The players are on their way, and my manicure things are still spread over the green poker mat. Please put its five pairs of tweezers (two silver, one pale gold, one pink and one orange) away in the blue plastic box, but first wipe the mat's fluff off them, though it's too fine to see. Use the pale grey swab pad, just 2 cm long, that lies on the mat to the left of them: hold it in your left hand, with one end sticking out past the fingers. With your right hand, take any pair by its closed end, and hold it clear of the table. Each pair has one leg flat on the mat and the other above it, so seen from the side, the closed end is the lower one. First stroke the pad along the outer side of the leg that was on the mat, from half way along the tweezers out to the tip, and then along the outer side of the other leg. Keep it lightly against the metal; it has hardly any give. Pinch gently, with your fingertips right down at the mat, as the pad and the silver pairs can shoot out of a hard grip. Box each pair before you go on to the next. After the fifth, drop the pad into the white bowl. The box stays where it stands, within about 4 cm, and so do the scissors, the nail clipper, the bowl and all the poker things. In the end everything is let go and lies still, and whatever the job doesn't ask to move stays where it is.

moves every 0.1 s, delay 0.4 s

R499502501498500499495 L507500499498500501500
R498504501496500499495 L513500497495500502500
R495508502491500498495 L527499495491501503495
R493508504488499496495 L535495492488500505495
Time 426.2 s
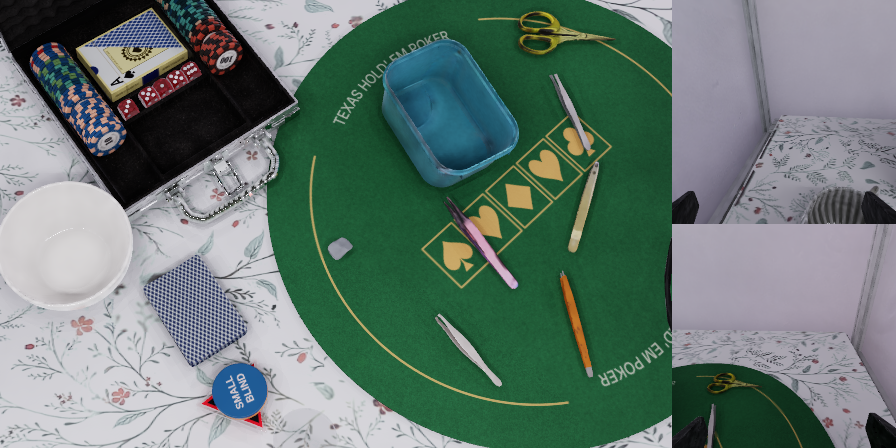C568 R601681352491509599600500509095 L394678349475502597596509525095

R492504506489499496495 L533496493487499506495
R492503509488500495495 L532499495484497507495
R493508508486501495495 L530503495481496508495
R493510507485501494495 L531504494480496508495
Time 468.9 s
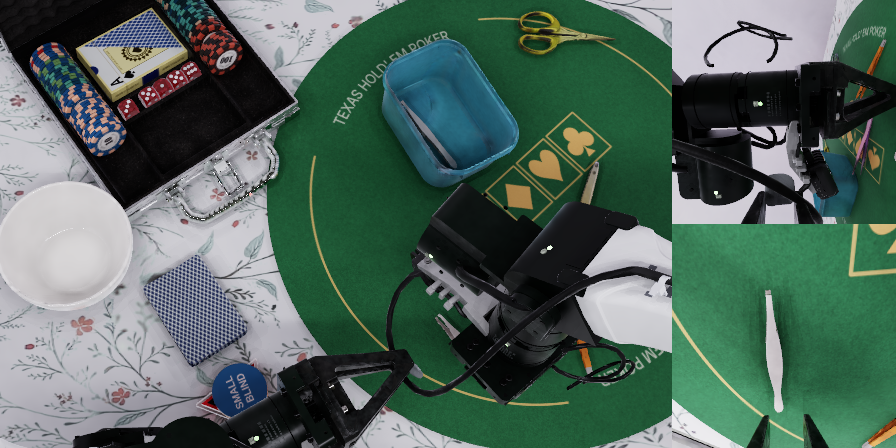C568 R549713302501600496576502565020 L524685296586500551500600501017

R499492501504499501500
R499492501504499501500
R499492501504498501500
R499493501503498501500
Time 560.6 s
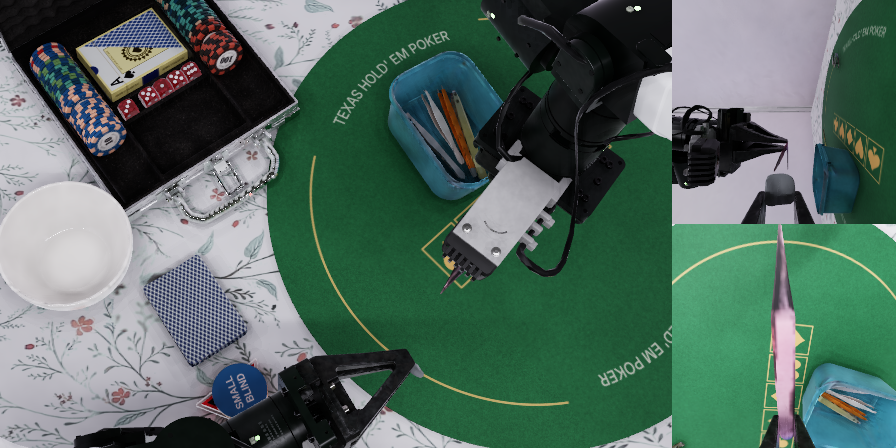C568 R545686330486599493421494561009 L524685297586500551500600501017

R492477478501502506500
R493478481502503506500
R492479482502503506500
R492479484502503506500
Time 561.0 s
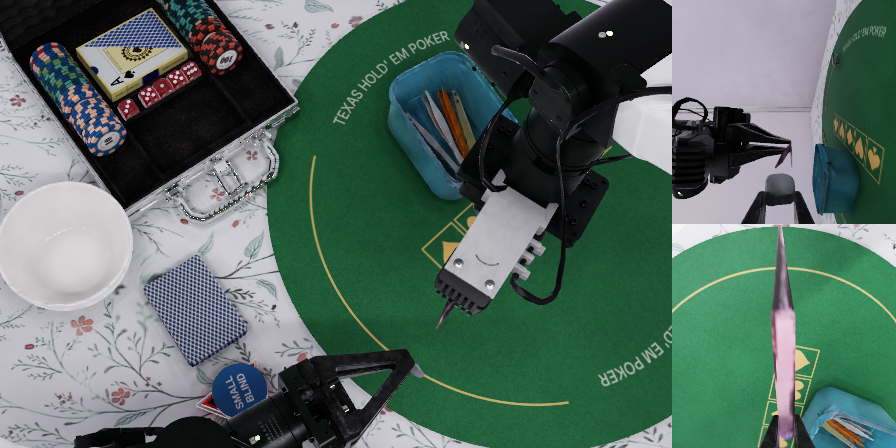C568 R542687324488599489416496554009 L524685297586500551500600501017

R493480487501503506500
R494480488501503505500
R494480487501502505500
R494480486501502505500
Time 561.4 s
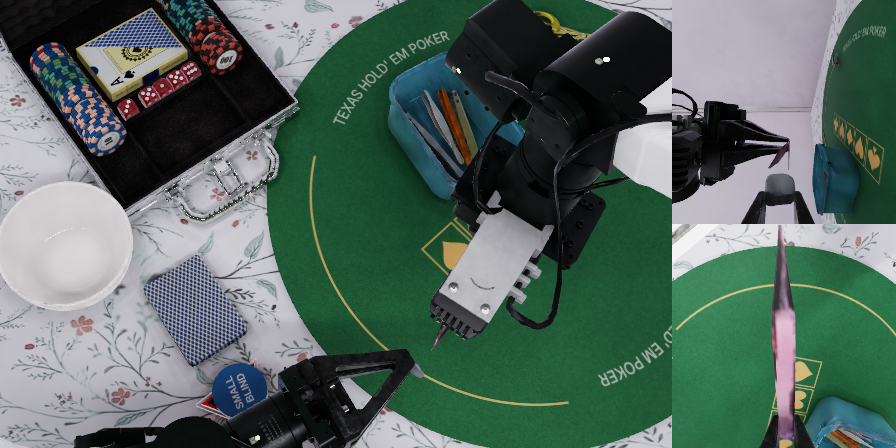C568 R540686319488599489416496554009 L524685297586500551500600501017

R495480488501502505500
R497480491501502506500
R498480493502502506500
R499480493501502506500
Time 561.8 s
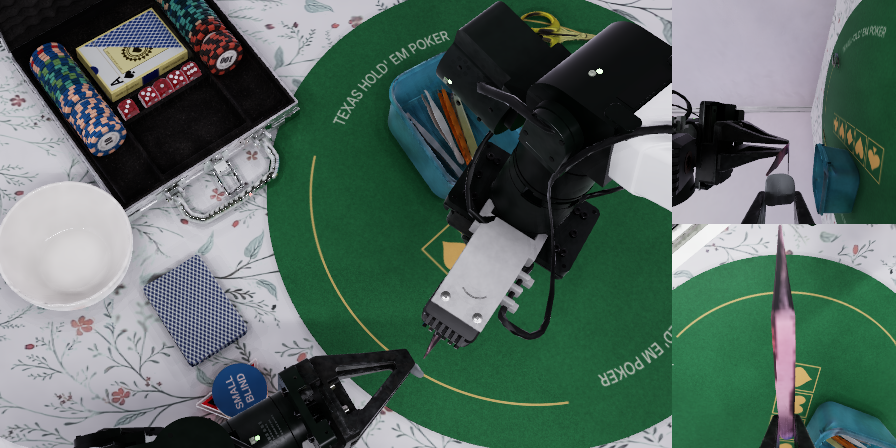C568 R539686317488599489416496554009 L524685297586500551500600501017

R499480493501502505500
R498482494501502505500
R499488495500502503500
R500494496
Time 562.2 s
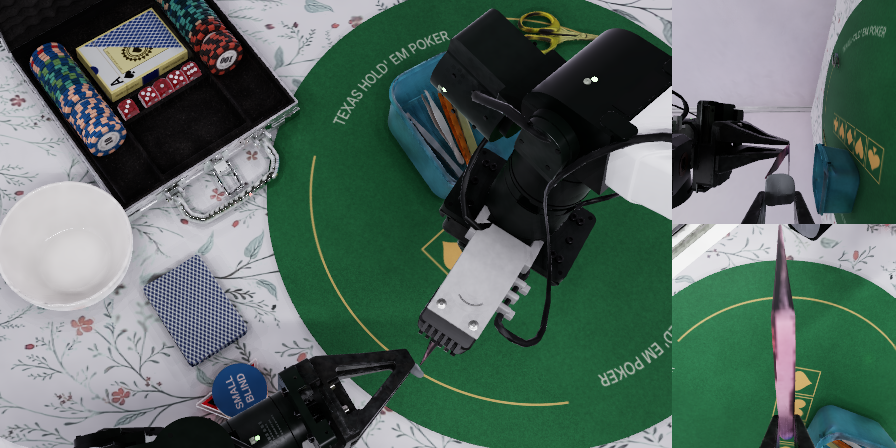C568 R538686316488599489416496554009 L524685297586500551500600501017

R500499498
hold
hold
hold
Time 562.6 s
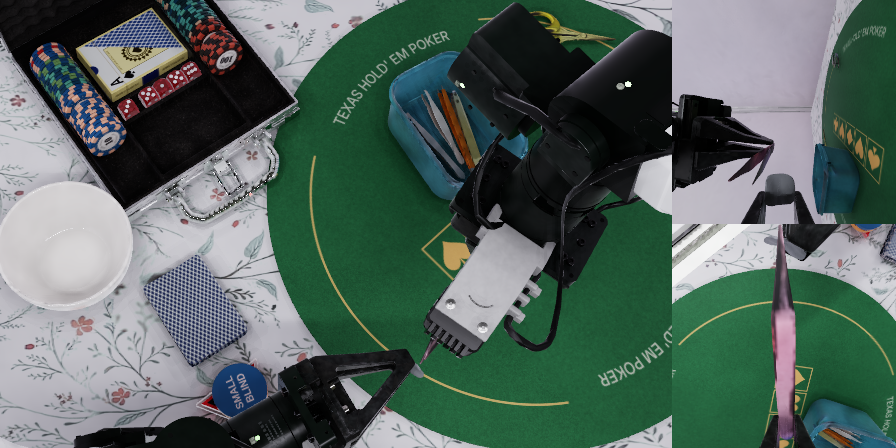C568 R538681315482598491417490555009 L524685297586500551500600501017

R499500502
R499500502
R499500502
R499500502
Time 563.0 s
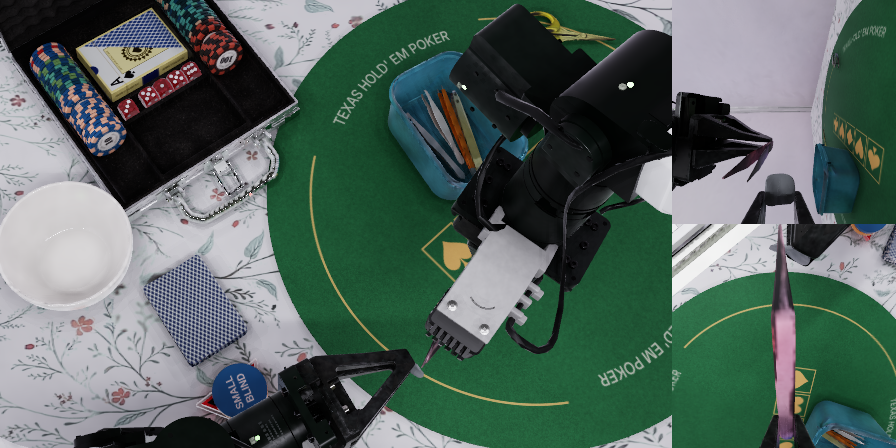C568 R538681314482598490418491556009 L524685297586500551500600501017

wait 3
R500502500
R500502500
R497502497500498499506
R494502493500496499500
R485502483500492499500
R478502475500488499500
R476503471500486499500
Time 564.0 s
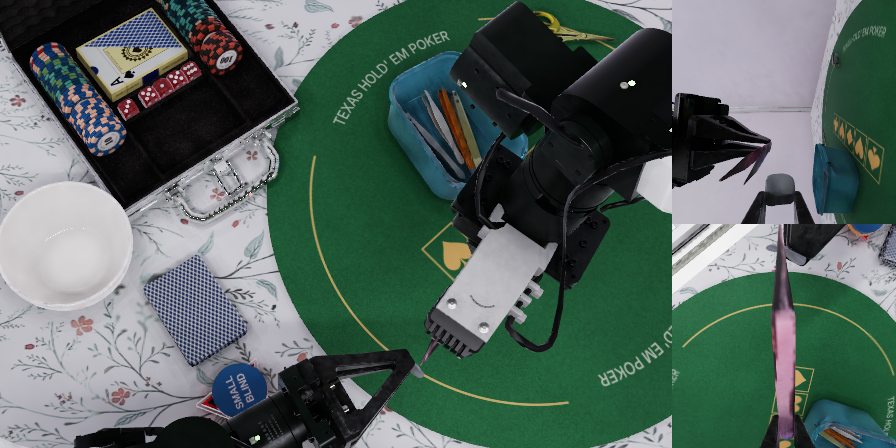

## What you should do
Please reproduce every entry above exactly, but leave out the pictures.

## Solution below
The players are on their way, and my manicure things are still spread over the green poker mat. Please put its five pairs of tweezers (two silver, one pale gold, one pink and one orange) away in the blue plastic box, but first wipe the mat's fluff off them, though it's too fine to see. Use the pale grey swab pad, just 2 cm long, that lies on the mat to the left of them: hold it in your left hand, with one end sticking out past the fingers. With your right hand, take any pair by its closed end, and hold it clear of the table. Each pair has one leg flat on the mat and the other above it, so seen from the side, the closed end is the lower one. First stroke the pad along the outer side of the leg that was on the mat, from half way along the tweezers out to the tip, and then along the outer side of the other leg. Keep it lightly against the metal; it has hardly any give. Pinch gently, with your fingertips right down at the mat, as the pad and the silver pairs can shoot out of a hard grip. Box each pair before you go on to the next. After the fifth, drop the pad into the white bowl. The box stays where it stands, within about 4 cm, and so do the scissors, the nail clipper, the bowl and all the poker things. In the end everything is let go and lies still, and whatever the job doesn't ask to move stays where it is.

moves every 0.1 s, delay 0.4 s

R499502501498500499495 L507500499498500501500
R498504501496500499495 L513500497495500502500
R495508502491500498495 L527499495491501503495
R493508504488499496495 L535495492488500505495
Time 426.2 s
C568 R601681352491509599600500509095 L394678349475502597596509525095

R492504506489499496495 L533496493487499506495
R492503509488500495495 L532499495484497507495
R493508508486501495495 L530503495481496508495
R493510507485501494495 L531504494480496508495
Time 468.9 s
C568 R549713302501600496576502565020 L524685296586500551500600501017

R499492501504499501500
R499492501504499501500
R499492501504498501500
R499493501503498501500
Time 560.6 s
C568 R545686330486599493421494561009 L524685297586500551500600501017

R492477478501502506500
R493478481502503506500
R492479482502503506500
R492479484502503506500
Time 561.0 s
C568 R542687324488599489416496554009 L524685297586500551500600501017

R493480487501503506500
R494480488501503505500
R494480487501502505500
R494480486501502505500
Time 561.4 s
C568 R540686319488599489416496554009 L524685297586500551500600501017

R495480488501502505500
R497480491501502506500
R498480493502502506500
R499480493501502506500
Time 561.8 s
C568 R539686317488599489416496554009 L524685297586500551500600501017

R499480493501502505500
R498482494501502505500
R499488495500502503500
R500494496
Time 562.2 s
C568 R538686316488599489416496554009 L524685297586500551500600501017

R500499498
hold
hold
hold
Time 562.6 s
C568 R538681315482598491417490555009 L524685297586500551500600501017

R499500502
R499500502
R499500502
R499500502
Time 563.0 s
C568 R538681314482598490418491556009 L524685297586500551500600501017

wait 3
R500502500
R500502500
R497502497500498499506
R494502493500496499500
R485502483500492499500
R478502475500488499500
R476503471500486499500
Time 564.0 s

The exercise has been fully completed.